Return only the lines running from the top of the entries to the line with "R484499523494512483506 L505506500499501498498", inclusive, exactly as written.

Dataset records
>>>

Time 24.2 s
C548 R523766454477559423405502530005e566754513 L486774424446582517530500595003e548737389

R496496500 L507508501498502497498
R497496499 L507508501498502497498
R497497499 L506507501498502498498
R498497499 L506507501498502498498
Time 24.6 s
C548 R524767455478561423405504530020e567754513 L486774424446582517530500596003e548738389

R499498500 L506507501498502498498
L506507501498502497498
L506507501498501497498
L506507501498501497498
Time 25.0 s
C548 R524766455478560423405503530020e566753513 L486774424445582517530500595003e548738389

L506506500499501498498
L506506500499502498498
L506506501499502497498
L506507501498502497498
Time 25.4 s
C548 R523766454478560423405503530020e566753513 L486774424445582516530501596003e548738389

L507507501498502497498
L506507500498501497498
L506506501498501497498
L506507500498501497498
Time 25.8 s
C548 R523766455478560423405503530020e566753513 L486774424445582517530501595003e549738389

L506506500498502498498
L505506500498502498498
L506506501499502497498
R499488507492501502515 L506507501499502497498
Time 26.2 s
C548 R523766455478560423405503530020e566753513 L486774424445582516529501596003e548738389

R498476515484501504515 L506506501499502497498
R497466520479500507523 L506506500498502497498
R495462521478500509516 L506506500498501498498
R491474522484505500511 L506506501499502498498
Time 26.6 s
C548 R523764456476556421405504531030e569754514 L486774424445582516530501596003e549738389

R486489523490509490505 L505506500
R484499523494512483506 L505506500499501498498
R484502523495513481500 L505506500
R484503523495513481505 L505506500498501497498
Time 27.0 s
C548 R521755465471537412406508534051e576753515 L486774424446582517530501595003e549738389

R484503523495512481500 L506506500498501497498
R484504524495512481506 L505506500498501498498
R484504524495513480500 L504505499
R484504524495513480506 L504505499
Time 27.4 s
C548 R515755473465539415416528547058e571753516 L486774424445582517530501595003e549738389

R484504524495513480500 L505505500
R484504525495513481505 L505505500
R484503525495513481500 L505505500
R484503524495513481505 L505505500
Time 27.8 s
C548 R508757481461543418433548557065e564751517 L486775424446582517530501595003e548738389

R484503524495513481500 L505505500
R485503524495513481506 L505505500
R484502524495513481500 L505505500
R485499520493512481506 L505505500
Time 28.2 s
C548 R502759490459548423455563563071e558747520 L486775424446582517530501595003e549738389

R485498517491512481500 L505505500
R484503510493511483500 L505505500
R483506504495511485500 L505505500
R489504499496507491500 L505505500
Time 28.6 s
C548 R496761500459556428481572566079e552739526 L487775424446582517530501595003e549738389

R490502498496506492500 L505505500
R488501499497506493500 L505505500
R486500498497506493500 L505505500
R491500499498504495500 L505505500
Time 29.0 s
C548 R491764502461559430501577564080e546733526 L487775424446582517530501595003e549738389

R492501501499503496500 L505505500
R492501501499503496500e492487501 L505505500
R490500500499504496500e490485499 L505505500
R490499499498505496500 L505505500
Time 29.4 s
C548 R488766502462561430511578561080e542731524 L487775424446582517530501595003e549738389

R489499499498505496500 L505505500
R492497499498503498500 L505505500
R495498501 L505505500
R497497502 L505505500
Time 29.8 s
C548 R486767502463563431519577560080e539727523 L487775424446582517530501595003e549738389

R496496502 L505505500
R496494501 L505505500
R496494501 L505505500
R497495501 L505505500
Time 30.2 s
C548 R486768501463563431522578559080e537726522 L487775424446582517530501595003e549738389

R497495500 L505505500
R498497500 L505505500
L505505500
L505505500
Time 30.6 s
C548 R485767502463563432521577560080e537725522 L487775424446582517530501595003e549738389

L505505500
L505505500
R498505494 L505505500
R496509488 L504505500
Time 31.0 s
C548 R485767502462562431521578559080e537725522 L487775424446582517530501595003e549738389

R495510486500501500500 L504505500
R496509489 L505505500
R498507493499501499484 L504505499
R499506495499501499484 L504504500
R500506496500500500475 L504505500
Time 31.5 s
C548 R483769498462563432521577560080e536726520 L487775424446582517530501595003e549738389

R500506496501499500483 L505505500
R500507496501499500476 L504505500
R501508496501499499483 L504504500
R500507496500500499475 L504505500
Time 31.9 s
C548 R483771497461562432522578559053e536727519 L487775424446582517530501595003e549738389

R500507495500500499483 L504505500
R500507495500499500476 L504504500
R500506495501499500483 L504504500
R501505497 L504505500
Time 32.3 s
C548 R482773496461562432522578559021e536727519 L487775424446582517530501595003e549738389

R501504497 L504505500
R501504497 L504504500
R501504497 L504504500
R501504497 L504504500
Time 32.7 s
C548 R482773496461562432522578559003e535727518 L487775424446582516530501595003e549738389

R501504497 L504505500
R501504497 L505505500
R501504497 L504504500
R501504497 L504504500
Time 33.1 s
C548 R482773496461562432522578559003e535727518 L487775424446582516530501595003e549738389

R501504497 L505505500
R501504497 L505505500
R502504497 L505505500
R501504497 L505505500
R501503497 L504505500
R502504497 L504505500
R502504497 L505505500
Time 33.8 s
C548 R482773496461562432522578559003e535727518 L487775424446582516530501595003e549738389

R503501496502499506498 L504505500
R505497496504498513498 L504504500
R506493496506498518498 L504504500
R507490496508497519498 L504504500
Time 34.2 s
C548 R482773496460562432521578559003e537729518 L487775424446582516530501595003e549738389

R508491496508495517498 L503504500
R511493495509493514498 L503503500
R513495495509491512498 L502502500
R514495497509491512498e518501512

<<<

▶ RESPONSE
Time 24.2 s
C548 R523766454477559423405502530005e566754513 L486774424446582517530500595003e548737389

R496496500 L507508501498502497498
R497496499 L507508501498502497498
R497497499 L506507501498502498498
R498497499 L506507501498502498498
Time 24.6 s
C548 R524767455478561423405504530020e567754513 L486774424446582517530500596003e548738389

R499498500 L506507501498502498498
L506507501498502497498
L506507501498501497498
L506507501498501497498
Time 25.0 s
C548 R524766455478560423405503530020e566753513 L486774424445582517530500595003e548738389

L506506500499501498498
L506506500499502498498
L506506501499502497498
L506507501498502497498
Time 25.4 s
C548 R523766454478560423405503530020e566753513 L486774424445582516530501596003e548738389

L507507501498502497498
L506507500498501497498
L506506501498501497498
L506507500498501497498
Time 25.8 s
C548 R523766455478560423405503530020e566753513 L486774424445582517530501595003e549738389

L506506500498502498498
L505506500498502498498
L506506501499502497498
R499488507492501502515 L506507501499502497498
Time 26.2 s
C548 R523766455478560423405503530020e566753513 L486774424445582516529501596003e548738389

R498476515484501504515 L506506501499502497498
R497466520479500507523 L506506500498502497498
R495462521478500509516 L506506500498501498498
R491474522484505500511 L506506501499502498498
Time 26.6 s
C548 R523764456476556421405504531030e569754514 L486774424445582516530501596003e549738389

R486489523490509490505 L505506500
R484499523494512483506 L505506500499501498498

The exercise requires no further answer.